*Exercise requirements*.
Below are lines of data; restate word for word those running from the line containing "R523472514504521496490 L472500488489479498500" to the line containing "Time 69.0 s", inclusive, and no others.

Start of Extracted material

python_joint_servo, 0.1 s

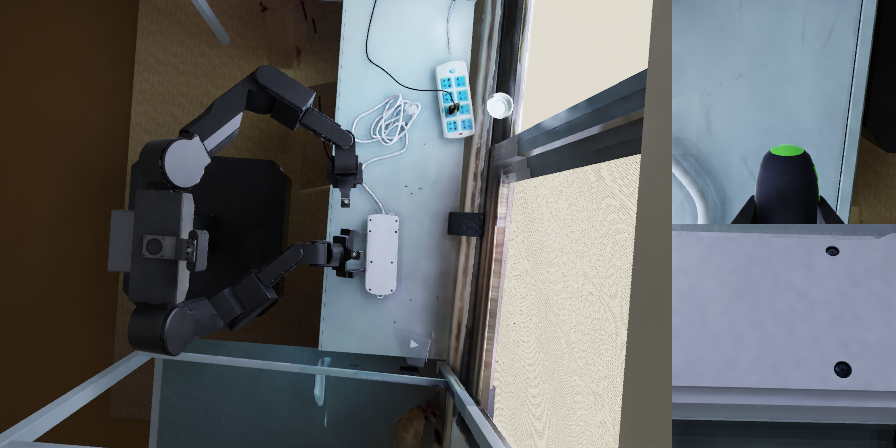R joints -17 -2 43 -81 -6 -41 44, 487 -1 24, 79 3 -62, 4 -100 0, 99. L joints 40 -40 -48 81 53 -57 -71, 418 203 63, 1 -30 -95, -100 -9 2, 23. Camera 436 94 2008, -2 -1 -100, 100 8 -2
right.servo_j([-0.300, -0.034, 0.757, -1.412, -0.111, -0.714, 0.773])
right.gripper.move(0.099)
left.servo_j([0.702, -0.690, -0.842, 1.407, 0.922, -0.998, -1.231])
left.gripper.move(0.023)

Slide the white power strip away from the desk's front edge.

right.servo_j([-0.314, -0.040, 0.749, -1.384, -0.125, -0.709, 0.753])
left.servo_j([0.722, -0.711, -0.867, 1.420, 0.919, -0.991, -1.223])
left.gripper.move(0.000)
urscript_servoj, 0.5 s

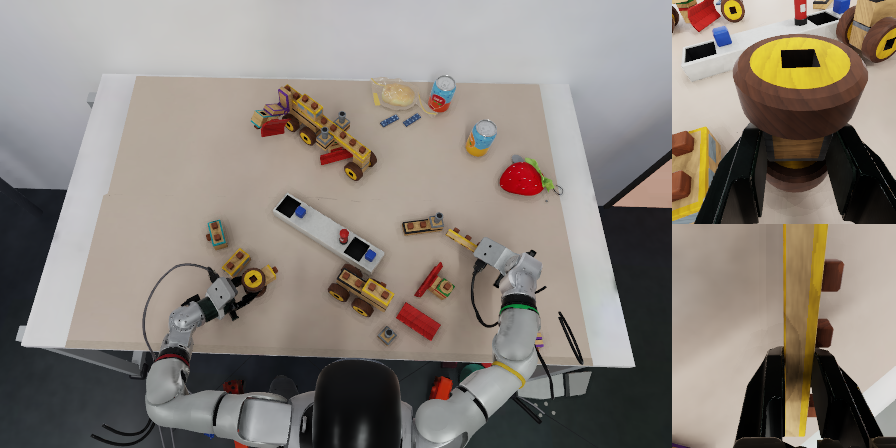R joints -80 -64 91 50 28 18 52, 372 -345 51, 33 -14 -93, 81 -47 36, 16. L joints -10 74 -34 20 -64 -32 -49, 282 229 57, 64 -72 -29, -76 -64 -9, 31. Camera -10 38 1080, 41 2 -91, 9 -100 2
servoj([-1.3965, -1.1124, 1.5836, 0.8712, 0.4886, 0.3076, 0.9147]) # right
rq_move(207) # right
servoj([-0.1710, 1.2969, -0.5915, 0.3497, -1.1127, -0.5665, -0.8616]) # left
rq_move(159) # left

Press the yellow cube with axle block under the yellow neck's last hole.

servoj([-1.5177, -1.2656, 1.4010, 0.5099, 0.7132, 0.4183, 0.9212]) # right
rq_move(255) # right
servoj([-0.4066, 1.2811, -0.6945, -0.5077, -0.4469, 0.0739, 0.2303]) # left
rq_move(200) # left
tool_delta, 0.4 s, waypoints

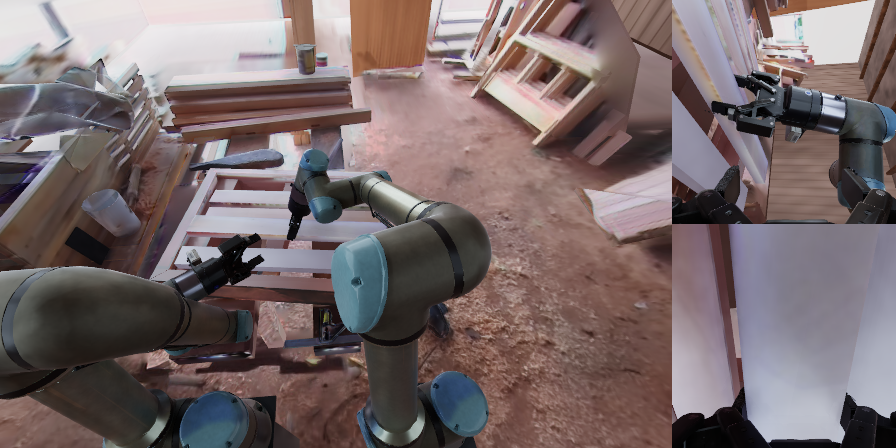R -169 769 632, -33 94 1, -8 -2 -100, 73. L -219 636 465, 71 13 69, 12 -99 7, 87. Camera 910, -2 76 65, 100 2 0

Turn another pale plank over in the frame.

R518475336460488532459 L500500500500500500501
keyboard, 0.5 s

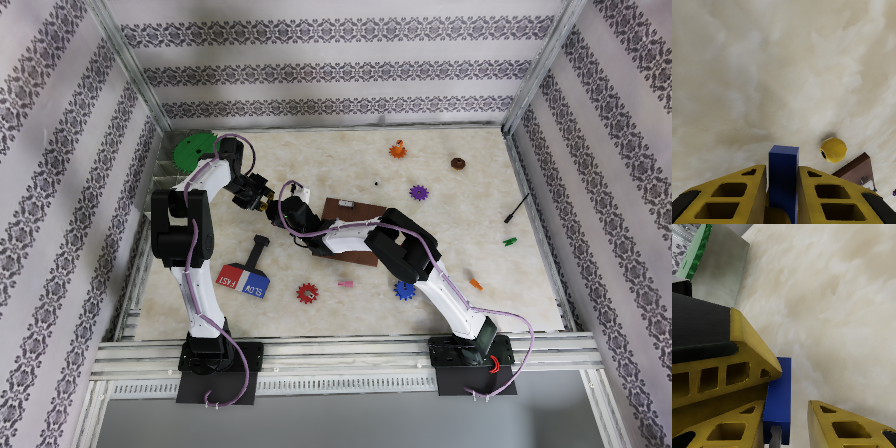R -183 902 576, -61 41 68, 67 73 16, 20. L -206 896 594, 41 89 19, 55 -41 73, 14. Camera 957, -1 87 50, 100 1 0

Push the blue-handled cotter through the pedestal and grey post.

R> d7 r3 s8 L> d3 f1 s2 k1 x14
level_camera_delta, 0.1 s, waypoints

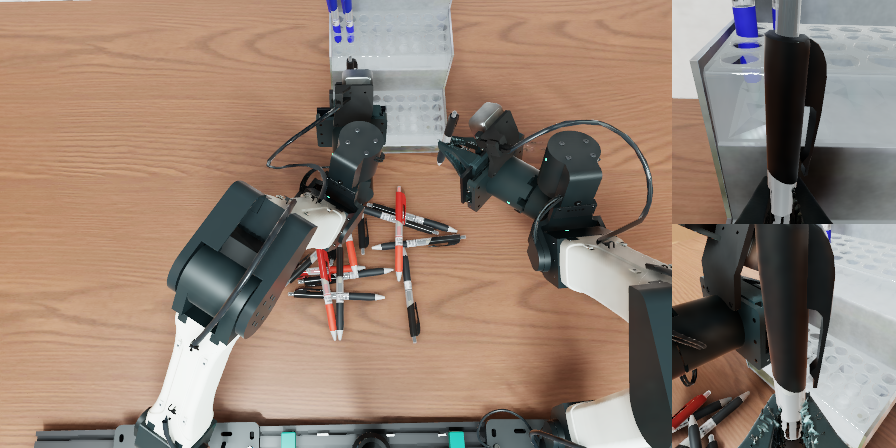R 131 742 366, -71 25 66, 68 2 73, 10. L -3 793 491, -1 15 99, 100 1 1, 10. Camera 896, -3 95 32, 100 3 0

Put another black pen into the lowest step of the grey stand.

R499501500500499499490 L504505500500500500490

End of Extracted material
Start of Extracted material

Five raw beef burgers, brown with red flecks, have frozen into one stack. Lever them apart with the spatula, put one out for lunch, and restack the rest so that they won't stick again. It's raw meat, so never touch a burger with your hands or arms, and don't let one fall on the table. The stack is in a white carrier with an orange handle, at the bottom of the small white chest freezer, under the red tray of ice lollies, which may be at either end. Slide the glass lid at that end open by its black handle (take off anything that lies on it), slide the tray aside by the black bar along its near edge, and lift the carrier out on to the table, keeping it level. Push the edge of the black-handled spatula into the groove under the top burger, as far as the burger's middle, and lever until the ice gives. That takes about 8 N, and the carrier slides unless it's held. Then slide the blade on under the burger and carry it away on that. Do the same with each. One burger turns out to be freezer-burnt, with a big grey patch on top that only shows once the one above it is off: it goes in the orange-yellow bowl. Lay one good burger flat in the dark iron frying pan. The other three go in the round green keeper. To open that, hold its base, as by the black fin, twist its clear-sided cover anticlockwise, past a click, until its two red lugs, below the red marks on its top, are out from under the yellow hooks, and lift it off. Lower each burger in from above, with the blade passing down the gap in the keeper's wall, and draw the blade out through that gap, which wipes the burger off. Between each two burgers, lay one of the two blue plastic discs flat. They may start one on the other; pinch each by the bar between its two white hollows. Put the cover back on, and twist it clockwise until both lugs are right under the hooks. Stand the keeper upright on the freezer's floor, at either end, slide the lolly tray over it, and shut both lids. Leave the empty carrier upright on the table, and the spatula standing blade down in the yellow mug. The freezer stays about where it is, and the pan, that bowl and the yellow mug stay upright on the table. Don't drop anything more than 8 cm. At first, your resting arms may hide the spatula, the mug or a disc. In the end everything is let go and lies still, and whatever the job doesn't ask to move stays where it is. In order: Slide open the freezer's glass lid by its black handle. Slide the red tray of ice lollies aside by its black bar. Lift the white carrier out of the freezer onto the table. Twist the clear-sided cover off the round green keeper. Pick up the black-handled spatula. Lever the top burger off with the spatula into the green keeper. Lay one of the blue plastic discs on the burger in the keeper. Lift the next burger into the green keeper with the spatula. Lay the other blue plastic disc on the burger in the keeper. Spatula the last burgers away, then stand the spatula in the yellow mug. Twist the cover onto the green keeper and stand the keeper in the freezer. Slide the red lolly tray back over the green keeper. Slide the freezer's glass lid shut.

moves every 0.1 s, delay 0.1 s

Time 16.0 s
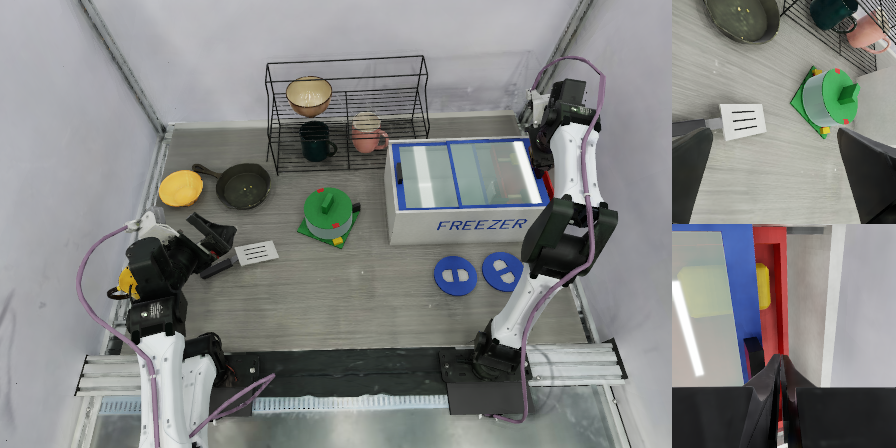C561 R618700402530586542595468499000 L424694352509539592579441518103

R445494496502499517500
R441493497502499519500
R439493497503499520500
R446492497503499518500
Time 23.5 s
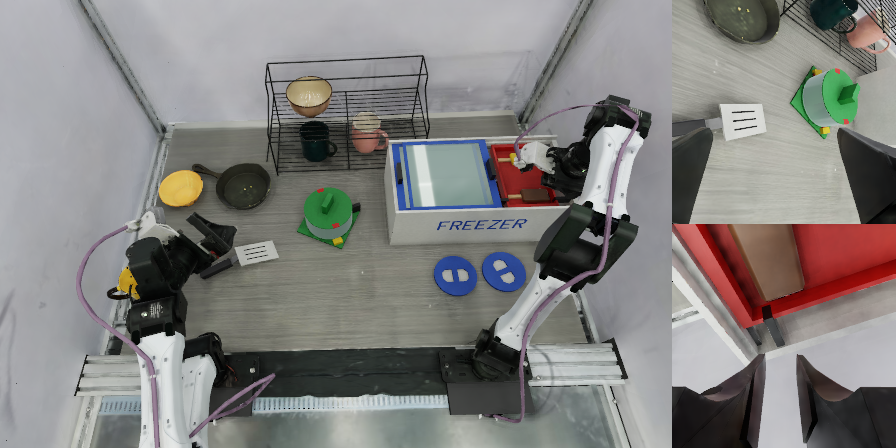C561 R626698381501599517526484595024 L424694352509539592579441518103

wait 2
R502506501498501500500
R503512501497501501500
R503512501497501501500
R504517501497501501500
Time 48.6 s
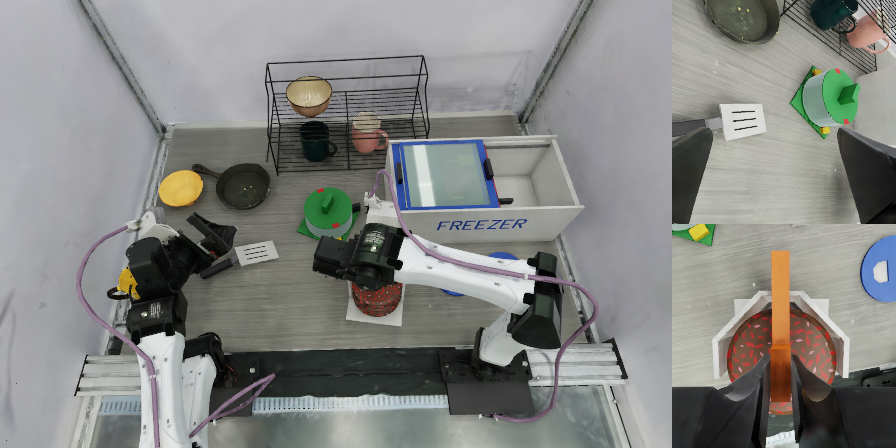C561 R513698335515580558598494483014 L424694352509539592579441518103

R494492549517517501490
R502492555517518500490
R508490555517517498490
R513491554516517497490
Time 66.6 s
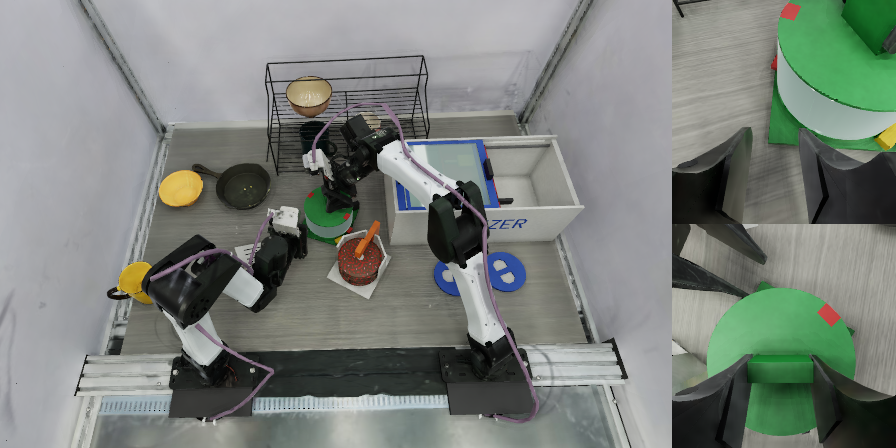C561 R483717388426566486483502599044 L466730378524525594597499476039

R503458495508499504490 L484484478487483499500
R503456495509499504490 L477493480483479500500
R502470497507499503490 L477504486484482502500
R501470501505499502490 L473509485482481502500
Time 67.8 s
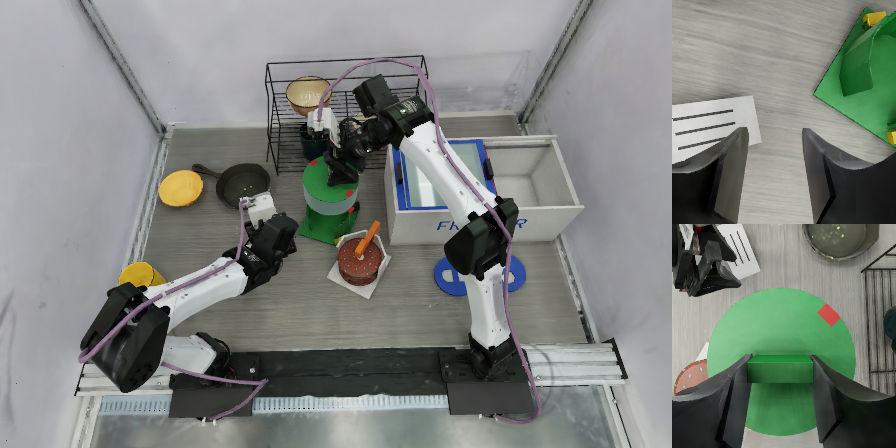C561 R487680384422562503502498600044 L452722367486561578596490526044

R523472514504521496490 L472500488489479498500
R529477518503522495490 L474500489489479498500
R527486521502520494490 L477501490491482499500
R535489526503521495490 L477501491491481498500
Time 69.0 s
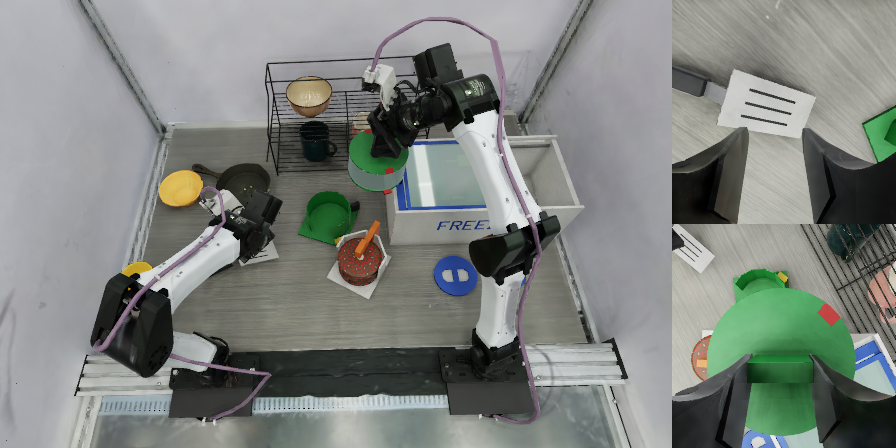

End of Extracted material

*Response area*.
R523472514504521496490 L472500488489479498500
R529477518503522495490 L474500489489479498500
R527486521502520494490 L477501490491482499500
R535489526503521495490 L477501491491481498500
Time 69.0 s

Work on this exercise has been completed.